At first, I was ticked off to see that Johnathon Williams has beaten me to reviewing Audacity, the outstanding, open-source audio-editing software for Linux, Mac OS X, and Windows.

You see Audacity is a great little program for podcasting and I use it myself for my Cyber Cynic podcasts. It's not just me, the open-source guy -- all of us at eWEEK, Linux-Watch, and Microsoft Watch use Audacity.

How good is it?

We recently used it to make a roundtable podcast on a conference line on which five of us, including yours truly, hashed out the impact of the Vista and Office delays on the Windows community, developers, and enterprise buyers, and what it all means for Linux and Mac OS X. Without Audacity, or a professional audio engineer, I don't know we could have done it.

But, boy, am I glad that Williams beat me to looking at Audacity in his NewsForge article, Mastering podcasts with Audacity.

You see, he knows, more, a lot more, than I do about how to get the most out of Audacity. I'd have looked like an idiot, had I gotten my naive review of the program out first. While I've often looked like a moron, I'd just as soon avoid it when I can.

Still, there are a few things I can point out.

One of my favorite Audacity features has nothing to do with podcasting. With the program, you can natively convert records and tapes into WAV, AIFF, AU, and Ogg Vorbis digital formats. With the optional LAME encoder library, you can also export to MP3. If you can get a sound into your PC, whether by microphone, line input, whatever, you can record it.

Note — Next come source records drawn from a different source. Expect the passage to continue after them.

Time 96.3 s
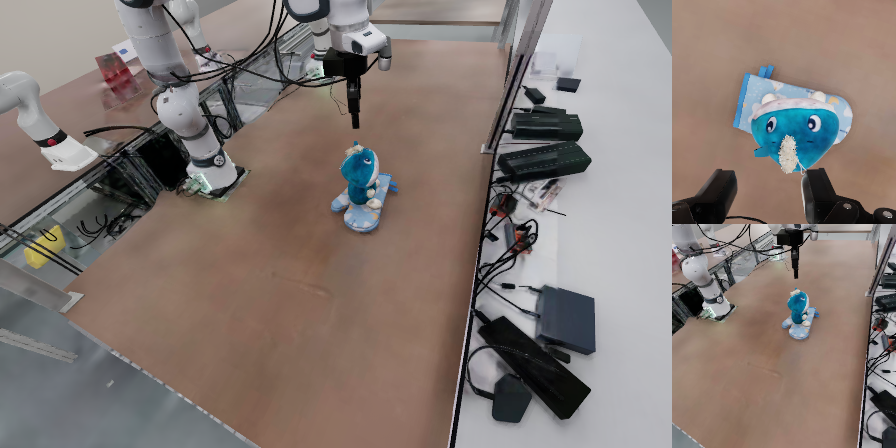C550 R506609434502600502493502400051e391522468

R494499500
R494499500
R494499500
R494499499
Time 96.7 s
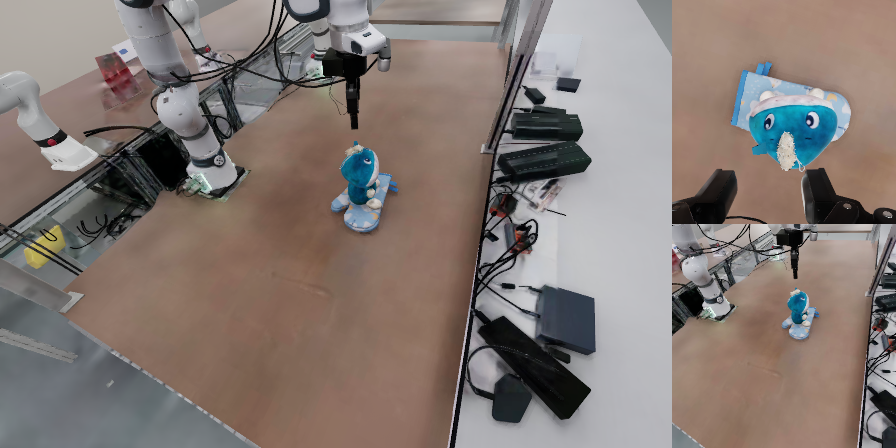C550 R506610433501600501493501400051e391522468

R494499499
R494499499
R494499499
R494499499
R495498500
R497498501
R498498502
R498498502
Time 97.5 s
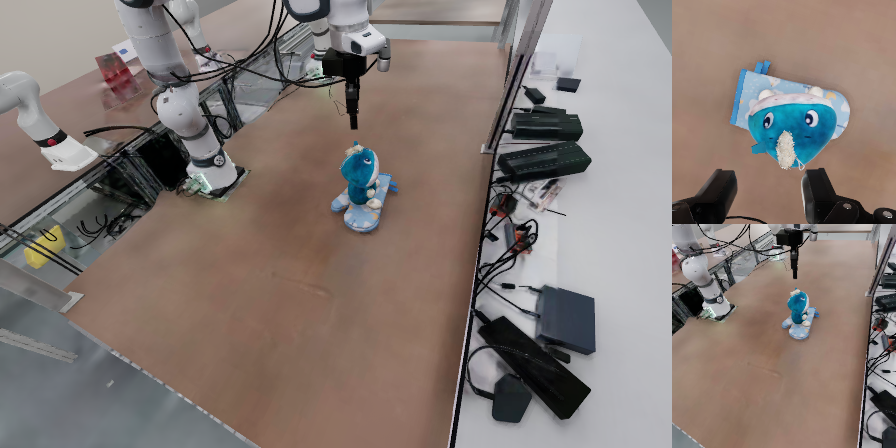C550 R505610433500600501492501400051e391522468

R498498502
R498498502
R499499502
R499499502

While there are lots of programs that can turn your older recordings into digital formats, I've found most of them to be more trouble than they were worth. With Audacity, I finally found a program that's easy to use, makes it simple to remove static, hiss, and hum from my old LPs, and is open source, to boot.

Now, there may be better "do-it-all" audio recording and editing software out there. In fact, I'm sure there is for recording engineers. But, for most users, most of the time, Audacity is the best of the best.